« Ah les rêves, c’est toujours terrible !
Dans les rêves on ne peut pas s’empêcher de chercher une solution. »
Sauve qui peut (la vie) de Jean-Luc Godard
Avant-propos
Il était une fois…
Oui, je crois bien que c’est ainsi que cela a commencé.
La marraine et bonne fée, ce fut Annamaria, sœur bienveillante d’Alfredo Capurso. Elle avait eu l’intuition que j’étais la personne à même d’écrire le livre dont il rêvait depuis longtemps. Elle nous a réunis chez elle.
Les rêves ont beaucoup compté dans cette histoire, peut-être parce que nous nous trouvions près de Rimini, la ville où a grandi Federico Fellini, le cinéaste des songes et fantasmes.
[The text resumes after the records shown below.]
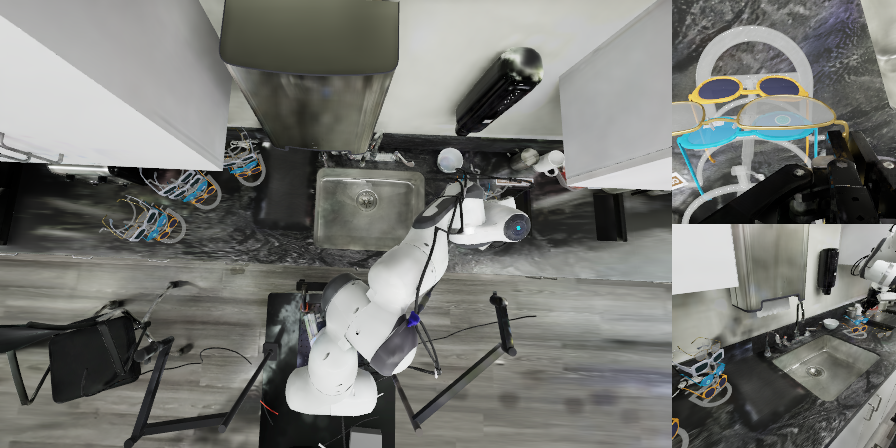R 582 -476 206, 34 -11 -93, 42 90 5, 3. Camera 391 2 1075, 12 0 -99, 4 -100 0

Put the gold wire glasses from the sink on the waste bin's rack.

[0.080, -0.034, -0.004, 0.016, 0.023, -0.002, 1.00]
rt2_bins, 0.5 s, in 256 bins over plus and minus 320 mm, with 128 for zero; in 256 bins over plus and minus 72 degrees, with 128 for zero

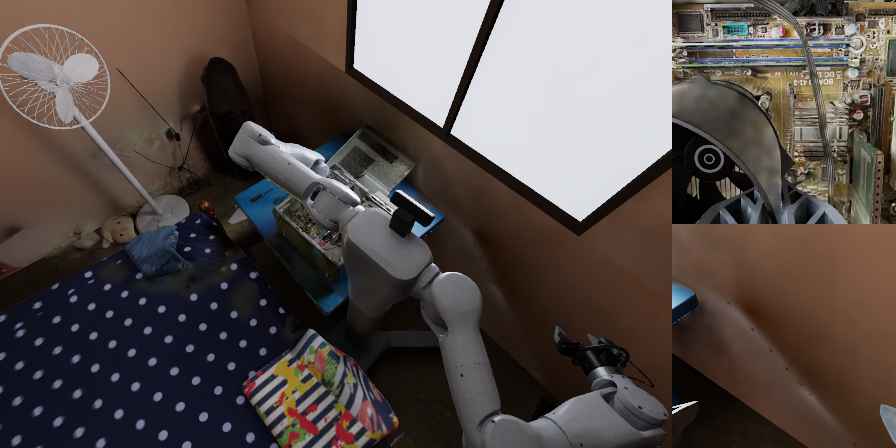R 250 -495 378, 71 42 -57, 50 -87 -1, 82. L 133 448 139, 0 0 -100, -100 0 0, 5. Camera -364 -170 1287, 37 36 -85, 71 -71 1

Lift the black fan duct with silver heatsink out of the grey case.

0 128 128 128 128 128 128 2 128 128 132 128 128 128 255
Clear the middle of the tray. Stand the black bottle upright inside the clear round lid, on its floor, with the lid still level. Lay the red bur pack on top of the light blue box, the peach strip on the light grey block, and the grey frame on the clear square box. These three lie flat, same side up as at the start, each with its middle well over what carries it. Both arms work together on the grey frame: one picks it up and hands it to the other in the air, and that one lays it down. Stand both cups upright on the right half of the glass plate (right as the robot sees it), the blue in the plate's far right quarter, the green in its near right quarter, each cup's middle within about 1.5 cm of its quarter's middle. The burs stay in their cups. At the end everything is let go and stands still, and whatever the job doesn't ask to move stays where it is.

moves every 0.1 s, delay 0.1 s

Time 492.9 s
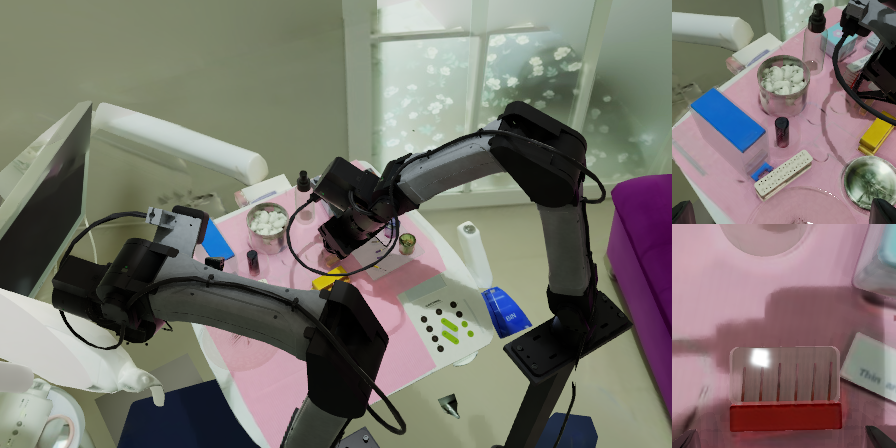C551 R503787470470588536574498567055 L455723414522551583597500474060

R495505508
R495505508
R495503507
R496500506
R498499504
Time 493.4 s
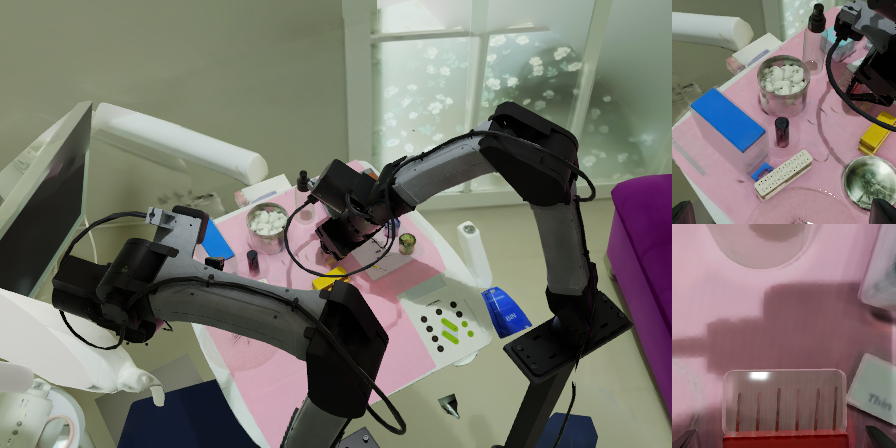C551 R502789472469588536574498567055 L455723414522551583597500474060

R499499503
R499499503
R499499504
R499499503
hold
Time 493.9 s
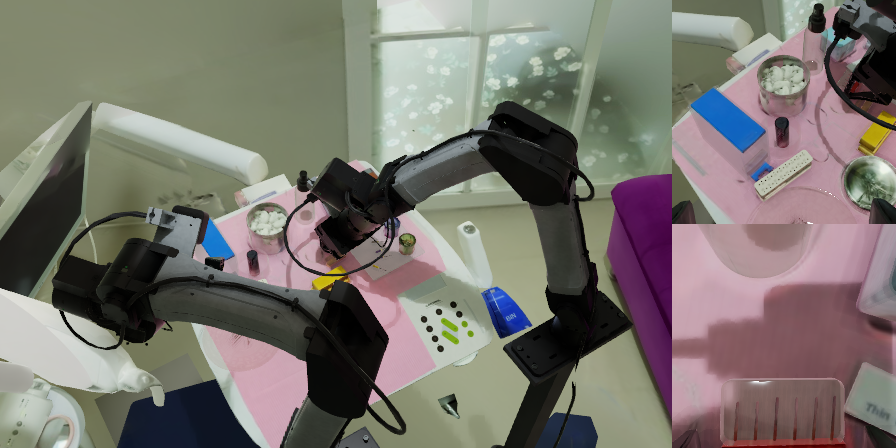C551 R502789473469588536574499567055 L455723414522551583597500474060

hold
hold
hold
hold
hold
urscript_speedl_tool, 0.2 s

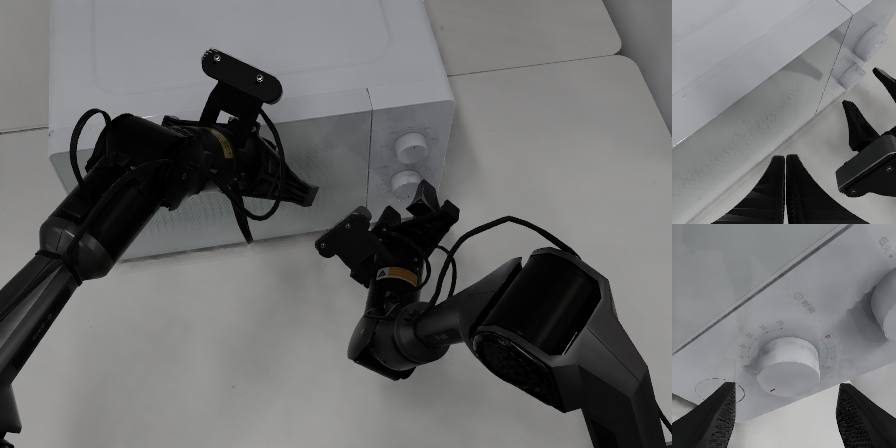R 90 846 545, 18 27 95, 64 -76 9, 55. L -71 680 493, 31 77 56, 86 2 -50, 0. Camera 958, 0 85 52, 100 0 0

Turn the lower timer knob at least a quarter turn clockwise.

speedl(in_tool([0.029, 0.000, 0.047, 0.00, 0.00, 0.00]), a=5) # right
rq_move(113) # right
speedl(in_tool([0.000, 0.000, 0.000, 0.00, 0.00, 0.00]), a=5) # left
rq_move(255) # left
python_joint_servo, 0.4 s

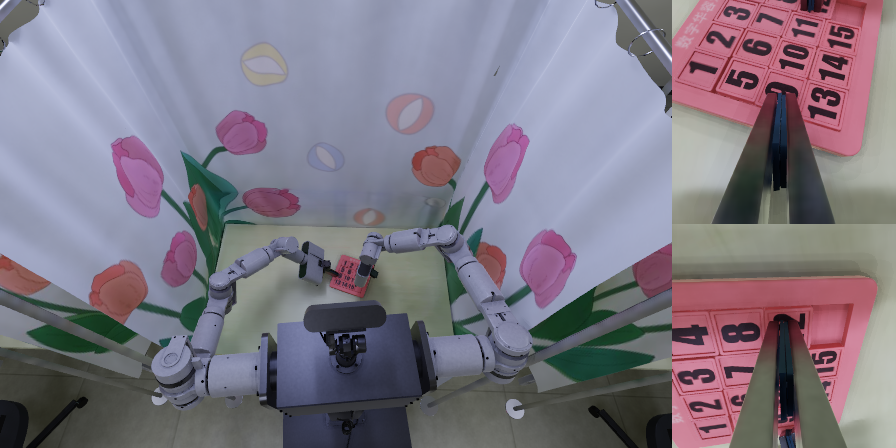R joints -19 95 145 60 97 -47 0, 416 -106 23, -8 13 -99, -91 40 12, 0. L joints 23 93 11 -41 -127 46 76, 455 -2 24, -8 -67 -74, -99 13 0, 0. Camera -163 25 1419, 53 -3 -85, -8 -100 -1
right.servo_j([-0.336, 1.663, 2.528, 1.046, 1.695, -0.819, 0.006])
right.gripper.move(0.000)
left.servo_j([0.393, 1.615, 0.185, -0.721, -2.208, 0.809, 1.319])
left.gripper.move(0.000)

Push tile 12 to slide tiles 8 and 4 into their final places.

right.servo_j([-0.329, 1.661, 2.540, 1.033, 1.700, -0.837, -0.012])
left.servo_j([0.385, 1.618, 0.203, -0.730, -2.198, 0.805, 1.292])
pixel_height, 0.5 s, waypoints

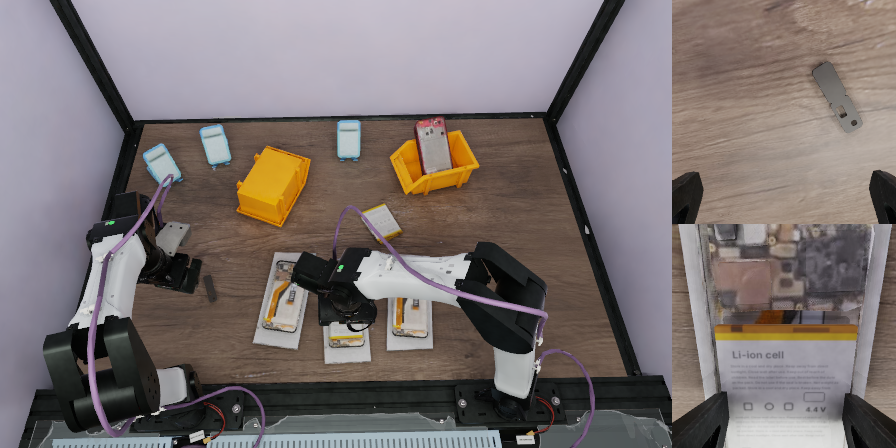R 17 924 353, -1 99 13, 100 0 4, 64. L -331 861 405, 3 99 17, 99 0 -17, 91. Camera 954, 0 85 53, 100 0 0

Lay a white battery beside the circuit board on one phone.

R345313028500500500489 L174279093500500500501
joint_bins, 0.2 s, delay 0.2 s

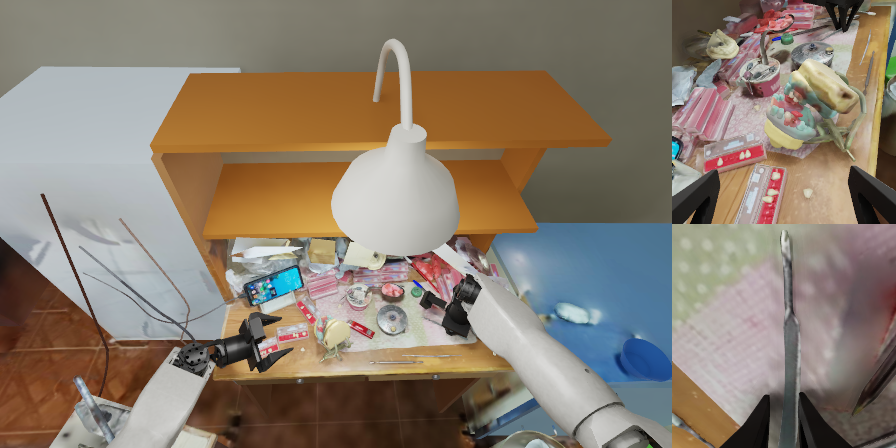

Peut-être parce que se les raconter était le moyen le plus facile de dévoiler l’intime sans trop en dire.
D’Alfredo je savais seulement qu’il était accordeur de piano et qu’il vivait à Londres. Lui savait que j’écrivais des livres.
Ayant joué du piano par le passé, en possédant un, j’avais déjà eu recours à un accordeur, sans pour autant mesurer à quel point la tâche était complexe. Quant à l’histoire de l’échelle musicale et de la gamme tempérée, j’en ignorais tout.
J’avais appris d’Annamaria que son frère était l’auteur d’une découverte extraordinaire mais je n’en connaissais pas la teneur. De sorte que lorsque nous nous parlâmes, Alfredo et moi, d’un projet d’écriture, aucun de nous deux ne savait où cela allait nous mener.
Au cours d’une longue promenade il m’entretint de son travail et surtout de l’importance des battimenti. Je suis loin d’être bilingue ; ce jour-là, je crus qu’il me parlait des bâtiments où l’on installait les pianos ! Un quiproquo qui racontait la difficulté de ne pas disposer d’un langage commun. Il évoqua aussi les vagues – en italien on utilise le même mot pour parler des vagues de la mer et des ondes sonores –, ces maudites vagues comme le pensaient certains. Des vagues enchanteresses pour lui.
Après avoir remis en question des règles millénaires sur les notes de musique, Alfredo Capurso avait expérimenté un nouveau système d’accord à partir des fameux battements dont vous entendrez parler tout au long de ces pages : le résultat sonore était envoûtant, assurait-il. Cherchant alors à transmettre sa pratique originale et ne rencontrant qu’incrédulité, il s’obstina des années durant à prouver sa validité par les mathématiques. Lorsqu’il y parvint, sa théorie eut un effet de repoussoir auprès de la majorité de ses collègues ; le contraire de ce qu’il avait espéré.
Pour ma part, ayant été bercée durant mon enfance et adolescence par les jeux de logique et les raisonnements abstraits, je ne craignais ni les formules ni les chiffres. Cela dit, Alfredo répétait que l’aspect théorique de sa découverte ne devait pas être le sujet central du livre. L’important était de raconter quel joyau sonore il parvenait à extraire d’un instrument. L’émerveillement qu’il suscitait chez les pianistes tenait à sa méthode mais était aussi l’effet d’une passion qui avait embrasé sa vie et dont il souhaitait faire connaître la genèse.